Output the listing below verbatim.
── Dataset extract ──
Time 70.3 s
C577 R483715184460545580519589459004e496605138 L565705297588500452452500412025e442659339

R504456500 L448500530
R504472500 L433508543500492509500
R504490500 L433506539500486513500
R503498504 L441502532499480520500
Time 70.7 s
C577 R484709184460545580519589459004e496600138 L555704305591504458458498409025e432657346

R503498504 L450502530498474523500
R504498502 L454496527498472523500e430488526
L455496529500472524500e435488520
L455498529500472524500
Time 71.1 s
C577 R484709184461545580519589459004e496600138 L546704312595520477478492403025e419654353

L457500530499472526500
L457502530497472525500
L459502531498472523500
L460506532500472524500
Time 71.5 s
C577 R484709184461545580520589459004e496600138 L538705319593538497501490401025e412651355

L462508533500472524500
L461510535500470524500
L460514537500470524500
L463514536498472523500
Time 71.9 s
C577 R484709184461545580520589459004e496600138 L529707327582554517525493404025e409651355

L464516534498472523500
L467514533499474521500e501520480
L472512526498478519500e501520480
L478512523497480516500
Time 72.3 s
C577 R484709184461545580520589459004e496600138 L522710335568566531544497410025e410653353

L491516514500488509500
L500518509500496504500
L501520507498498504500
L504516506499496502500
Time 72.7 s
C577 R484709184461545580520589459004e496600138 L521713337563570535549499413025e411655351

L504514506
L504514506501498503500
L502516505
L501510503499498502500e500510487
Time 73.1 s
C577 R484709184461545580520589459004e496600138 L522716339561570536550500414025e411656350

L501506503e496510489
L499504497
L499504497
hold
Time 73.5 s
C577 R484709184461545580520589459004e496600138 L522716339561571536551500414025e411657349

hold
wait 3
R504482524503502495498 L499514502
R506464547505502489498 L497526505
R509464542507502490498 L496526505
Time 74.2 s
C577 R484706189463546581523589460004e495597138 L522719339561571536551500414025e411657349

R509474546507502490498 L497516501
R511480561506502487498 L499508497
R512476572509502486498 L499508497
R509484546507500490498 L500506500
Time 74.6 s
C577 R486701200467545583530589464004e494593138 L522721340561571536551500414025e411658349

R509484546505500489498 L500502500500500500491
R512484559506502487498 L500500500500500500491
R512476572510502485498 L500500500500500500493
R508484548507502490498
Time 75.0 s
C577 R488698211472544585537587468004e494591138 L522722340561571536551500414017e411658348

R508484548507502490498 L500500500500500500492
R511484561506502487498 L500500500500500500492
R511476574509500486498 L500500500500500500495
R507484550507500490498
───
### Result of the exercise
Time 70.3 s
C577 R483715184460545580519589459004e496605138 L565705297588500452452500412025e442659339

R504456500 L448500530
R504472500 L433508543500492509500
R504490500 L433506539500486513500
R503498504 L441502532499480520500
Time 70.7 s
C577 R484709184460545580519589459004e496600138 L555704305591504458458498409025e432657346

R503498504 L450502530498474523500
R504498502 L454496527498472523500e430488526
L455496529500472524500e435488520
L455498529500472524500
Time 71.1 s
C577 R484709184461545580519589459004e496600138 L546704312595520477478492403025e419654353

L457500530499472526500
L457502530497472525500
L459502531498472523500
L460506532500472524500
Time 71.5 s
C577 R484709184461545580520589459004e496600138 L538705319593538497501490401025e412651355

L462508533500472524500
L461510535500470524500
L460514537500470524500
L463514536498472523500
Time 71.9 s
C577 R484709184461545580520589459004e496600138 L529707327582554517525493404025e409651355

L464516534498472523500
L467514533499474521500e501520480
L472512526498478519500e501520480
L478512523497480516500
Time 72.3 s
C577 R484709184461545580520589459004e496600138 L522710335568566531544497410025e410653353

L491516514500488509500
L500518509500496504500
L501520507498498504500
L504516506499496502500
Time 72.7 s
C577 R484709184461545580520589459004e496600138 L521713337563570535549499413025e411655351

L504514506
L504514506501498503500
L502516505
L501510503499498502500e500510487
Time 73.1 s
C577 R484709184461545580520589459004e496600138 L522716339561570536550500414025e411656350

L501506503e496510489
L499504497
L499504497
hold
Time 73.5 s
C577 R484709184461545580520589459004e496600138 L522716339561571536551500414025e411657349

hold
wait 3
R504482524503502495498 L499514502
R506464547505502489498 L497526505
R509464542507502490498 L496526505
Time 74.2 s
C577 R484706189463546581523589460004e495597138 L522719339561571536551500414025e411657349

R509474546507502490498 L497516501
R511480561506502487498 L499508497
R512476572509502486498 L499508497
R509484546507500490498 L500506500
Time 74.6 s
C577 R486701200467545583530589464004e494593138 L522721340561571536551500414025e411658349

R509484546505500489498 L500502500500500500491
R512484559506502487498 L500500500500500500491
R512476572510502485498 L500500500500500500493
R508484548507502490498
Time 75.0 s
C577 R488698211472544585537587468004e494591138 L522722340561571536551500414017e411658348

R508484548507502490498 L500500500500500500492
R511484561506502487498 L500500500500500500492
R511476574509500486498 L500500500500500500495
R507484550507500490498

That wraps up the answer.